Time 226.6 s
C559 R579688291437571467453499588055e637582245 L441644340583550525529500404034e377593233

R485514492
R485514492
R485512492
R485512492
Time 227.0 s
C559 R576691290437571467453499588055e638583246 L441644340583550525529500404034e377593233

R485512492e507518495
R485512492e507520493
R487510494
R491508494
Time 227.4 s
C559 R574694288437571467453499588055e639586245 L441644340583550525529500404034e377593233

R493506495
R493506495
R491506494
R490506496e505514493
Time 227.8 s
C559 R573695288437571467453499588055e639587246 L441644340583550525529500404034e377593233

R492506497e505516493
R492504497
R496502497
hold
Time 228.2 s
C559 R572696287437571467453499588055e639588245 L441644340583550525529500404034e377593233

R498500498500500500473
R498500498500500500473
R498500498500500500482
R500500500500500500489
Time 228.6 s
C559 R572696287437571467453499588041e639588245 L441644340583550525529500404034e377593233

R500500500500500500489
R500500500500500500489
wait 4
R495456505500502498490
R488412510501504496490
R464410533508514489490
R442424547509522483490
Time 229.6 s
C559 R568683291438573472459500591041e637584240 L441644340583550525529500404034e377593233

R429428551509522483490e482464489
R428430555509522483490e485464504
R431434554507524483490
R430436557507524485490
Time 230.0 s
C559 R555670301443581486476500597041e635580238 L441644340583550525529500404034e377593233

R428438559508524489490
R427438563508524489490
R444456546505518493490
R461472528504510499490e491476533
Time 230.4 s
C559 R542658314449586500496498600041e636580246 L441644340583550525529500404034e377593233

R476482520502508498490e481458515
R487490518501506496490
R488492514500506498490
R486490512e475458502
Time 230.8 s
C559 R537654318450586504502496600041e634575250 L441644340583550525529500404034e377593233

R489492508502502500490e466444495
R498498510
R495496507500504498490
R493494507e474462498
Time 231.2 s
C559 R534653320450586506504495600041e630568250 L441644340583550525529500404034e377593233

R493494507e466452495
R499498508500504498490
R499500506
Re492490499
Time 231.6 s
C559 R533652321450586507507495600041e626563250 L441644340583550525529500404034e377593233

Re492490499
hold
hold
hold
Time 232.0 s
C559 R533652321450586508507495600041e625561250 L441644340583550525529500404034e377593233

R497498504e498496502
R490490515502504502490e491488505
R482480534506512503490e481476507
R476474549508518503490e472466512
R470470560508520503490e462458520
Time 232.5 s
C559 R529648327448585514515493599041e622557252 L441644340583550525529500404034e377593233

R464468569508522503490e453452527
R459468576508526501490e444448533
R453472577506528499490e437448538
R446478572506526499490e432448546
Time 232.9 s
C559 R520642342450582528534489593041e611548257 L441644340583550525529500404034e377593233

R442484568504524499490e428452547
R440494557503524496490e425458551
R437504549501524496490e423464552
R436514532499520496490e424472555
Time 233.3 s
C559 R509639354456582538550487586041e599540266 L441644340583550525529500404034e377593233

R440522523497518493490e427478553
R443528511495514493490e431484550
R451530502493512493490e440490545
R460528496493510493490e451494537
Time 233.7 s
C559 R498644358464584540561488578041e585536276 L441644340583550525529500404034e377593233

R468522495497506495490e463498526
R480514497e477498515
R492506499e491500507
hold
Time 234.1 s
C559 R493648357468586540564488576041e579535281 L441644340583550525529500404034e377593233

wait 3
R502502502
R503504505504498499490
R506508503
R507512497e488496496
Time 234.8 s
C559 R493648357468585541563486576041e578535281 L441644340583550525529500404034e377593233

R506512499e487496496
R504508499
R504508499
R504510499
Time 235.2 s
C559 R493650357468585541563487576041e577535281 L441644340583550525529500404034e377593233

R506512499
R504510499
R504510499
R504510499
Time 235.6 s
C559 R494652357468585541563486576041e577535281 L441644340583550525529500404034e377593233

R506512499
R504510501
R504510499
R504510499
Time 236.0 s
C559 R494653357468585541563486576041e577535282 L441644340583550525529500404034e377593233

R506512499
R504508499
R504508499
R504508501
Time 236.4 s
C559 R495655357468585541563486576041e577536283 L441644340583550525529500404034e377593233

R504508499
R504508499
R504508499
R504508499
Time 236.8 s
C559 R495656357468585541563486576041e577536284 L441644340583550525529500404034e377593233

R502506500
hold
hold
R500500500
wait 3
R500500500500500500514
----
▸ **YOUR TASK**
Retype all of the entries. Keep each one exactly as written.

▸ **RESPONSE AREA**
Time 226.6 s
C559 R579688291437571467453499588055e637582245 L441644340583550525529500404034e377593233

R485514492
R485514492
R485512492
R485512492
Time 227.0 s
C559 R576691290437571467453499588055e638583246 L441644340583550525529500404034e377593233

R485512492e507518495
R485512492e507520493
R487510494
R491508494
Time 227.4 s
C559 R574694288437571467453499588055e639586245 L441644340583550525529500404034e377593233

R493506495
R493506495
R491506494
R490506496e505514493
Time 227.8 s
C559 R573695288437571467453499588055e639587246 L441644340583550525529500404034e377593233

R492506497e505516493
R492504497
R496502497
hold
Time 228.2 s
C559 R572696287437571467453499588055e639588245 L441644340583550525529500404034e377593233

R498500498500500500473
R498500498500500500473
R498500498500500500482
R500500500500500500489
Time 228.6 s
C559 R572696287437571467453499588041e639588245 L441644340583550525529500404034e377593233

R500500500500500500489
R500500500500500500489
wait 4
R495456505500502498490
R488412510501504496490
R464410533508514489490
R442424547509522483490
Time 229.6 s
C559 R568683291438573472459500591041e637584240 L441644340583550525529500404034e377593233

R429428551509522483490e482464489
R428430555509522483490e485464504
R431434554507524483490
R430436557507524485490
Time 230.0 s
C559 R555670301443581486476500597041e635580238 L441644340583550525529500404034e377593233

R428438559508524489490
R427438563508524489490
R444456546505518493490
R461472528504510499490e491476533
Time 230.4 s
C559 R542658314449586500496498600041e636580246 L441644340583550525529500404034e377593233

R476482520502508498490e481458515
R487490518501506496490
R488492514500506498490
R486490512e475458502
Time 230.8 s
C559 R537654318450586504502496600041e634575250 L441644340583550525529500404034e377593233

R489492508502502500490e466444495
R498498510
R495496507500504498490
R493494507e474462498
Time 231.2 s
C559 R534653320450586506504495600041e630568250 L441644340583550525529500404034e377593233

R493494507e466452495
R499498508500504498490
R499500506
Re492490499
Time 231.6 s
C559 R533652321450586507507495600041e626563250 L441644340583550525529500404034e377593233

Re492490499
hold
hold
hold
Time 232.0 s
C559 R533652321450586508507495600041e625561250 L441644340583550525529500404034e377593233

R497498504e498496502
R490490515502504502490e491488505
R482480534506512503490e481476507
R476474549508518503490e472466512
R470470560508520503490e462458520
Time 232.5 s
C559 R529648327448585514515493599041e622557252 L441644340583550525529500404034e377593233

R464468569508522503490e453452527
R459468576508526501490e444448533
R453472577506528499490e437448538
R446478572506526499490e432448546
Time 232.9 s
C559 R520642342450582528534489593041e611548257 L441644340583550525529500404034e377593233

R442484568504524499490e428452547
R440494557503524496490e425458551
R437504549501524496490e423464552
R436514532499520496490e424472555
Time 233.3 s
C559 R509639354456582538550487586041e599540266 L441644340583550525529500404034e377593233

R440522523497518493490e427478553
R443528511495514493490e431484550
R451530502493512493490e440490545
R460528496493510493490e451494537
Time 233.7 s
C559 R498644358464584540561488578041e585536276 L441644340583550525529500404034e377593233

R468522495497506495490e463498526
R480514497e477498515
R492506499e491500507
hold
Time 234.1 s
C559 R493648357468586540564488576041e579535281 L441644340583550525529500404034e377593233

wait 3
R502502502
R503504505504498499490
R506508503
R507512497e488496496
Time 234.8 s
C559 R493648357468585541563486576041e578535281 L441644340583550525529500404034e377593233

R506512499e487496496
R504508499
R504508499
R504510499
Time 235.2 s
C559 R493650357468585541563487576041e577535281 L441644340583550525529500404034e377593233

R506512499
R504510499
R504510499
R504510499
Time 235.6 s
C559 R494652357468585541563486576041e577535281 L441644340583550525529500404034e377593233

R506512499
R504510501
R504510499
R504510499
Time 236.0 s
C559 R494653357468585541563486576041e577535282 L441644340583550525529500404034e377593233

R506512499
R504508499
R504508499
R504508501
Time 236.4 s
C559 R495655357468585541563486576041e577536283 L441644340583550525529500404034e377593233

R504508499
R504508499
R504508499
R504508499
Time 236.8 s
C559 R495656357468585541563486576041e577536284 L441644340583550525529500404034e377593233

R502506500
hold
hold
R500500500
wait 3
R500500500500500500514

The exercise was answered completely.